Poison, Medicine, and Disease in Late Medieval and Early Modern Europe
Author | : Frederick W Gibbs |
Publisher | : Routledge |
Total Pages | : 349 |
Release | : 2018-07-20 |
ISBN-10 | : 9781317079323 |
ISBN-13 | : 1317079329 |
Rating | : 4/5 (329 Downloads) |
Download or read book Poison, Medicine, and Disease in Late Medieval and Early Modern Europe written by Frederick W Gibbs and published by Routledge. This book was released on 2018-07-20 with total page 349 pages. Available in PDF, EPUB and Kindle. Book excerpt: This book presents a uniquely broad and pioneering history of premodern toxicology by exploring how late medieval and early modern (c. 1200–1600) physicians discussed the relationship between poison, medicine, and disease.

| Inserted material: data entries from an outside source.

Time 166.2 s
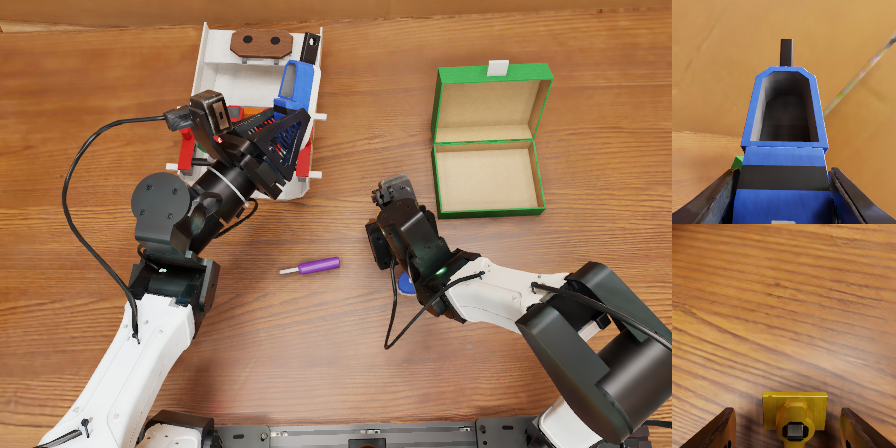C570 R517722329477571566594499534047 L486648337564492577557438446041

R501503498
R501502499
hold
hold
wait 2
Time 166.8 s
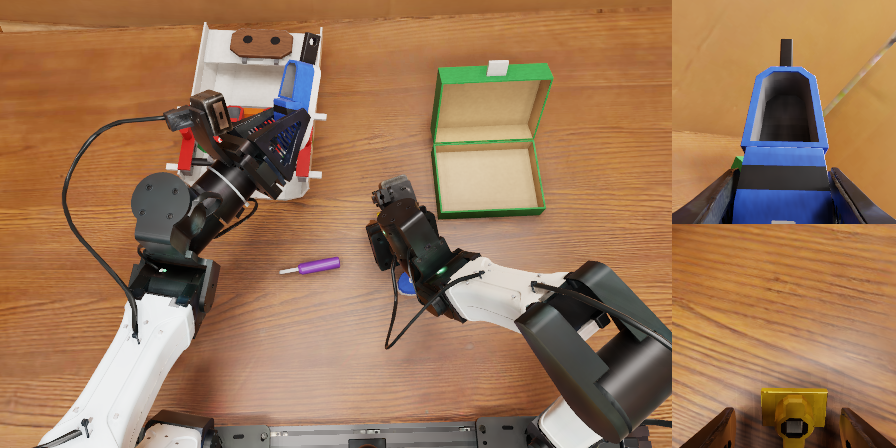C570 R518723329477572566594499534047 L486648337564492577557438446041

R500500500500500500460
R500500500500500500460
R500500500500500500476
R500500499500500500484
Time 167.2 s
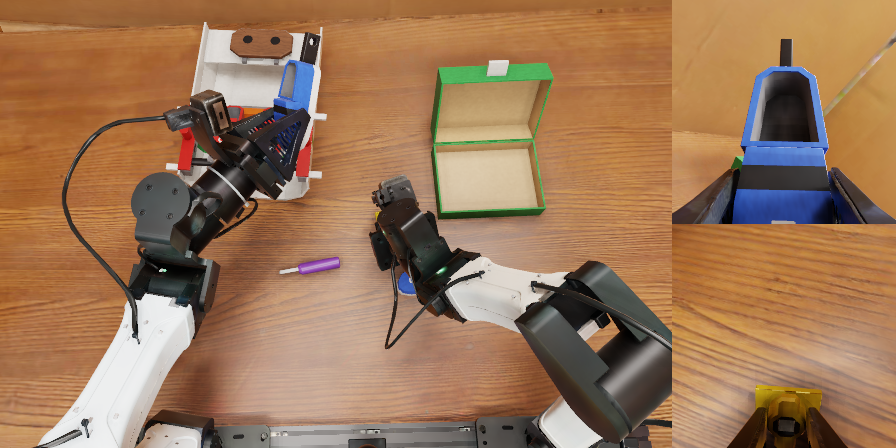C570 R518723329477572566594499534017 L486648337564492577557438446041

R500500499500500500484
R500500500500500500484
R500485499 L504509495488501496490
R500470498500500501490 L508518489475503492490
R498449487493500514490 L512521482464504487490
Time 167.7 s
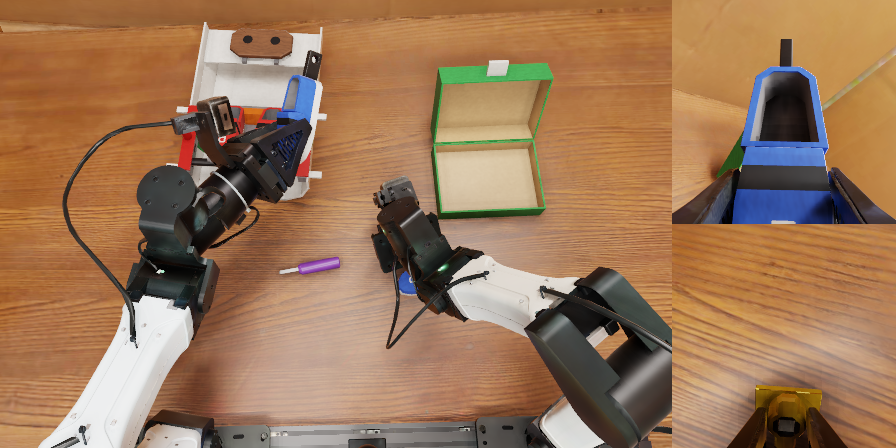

Drawing from a wide range of medical and natural philosophical texts—with an emphasis on treatises that focused on poison, pharmacotherapeutics, plague, and the nature of disease—this study brings to light premodern physicians' debates about the potential existence, nature, and properties of a category of substance theoretically harmful to the human body in even the smallest amount. Focusing on the category of poison (venenum) rather than on specific drugs reframes and remixes the standard histories of toxicology, pharmacology, and etiology, as well as shows how these aspects of medicine (although not yet formalized as independent disciplines) interacted with and shaped one another. Physicians argued, for instance, about what properties might distinguish poison from other substances, how poison injured the human body, the nature of poisonous bodies, and the role of poison in spreading, and to some extent defining, disease. The way physicians debated these questions shows that poison was far from an obvious and uncontested category of substance, and their effort to understand it sheds new light on the relationship between natural philosophy and medicine in the late medieval and early modern periods.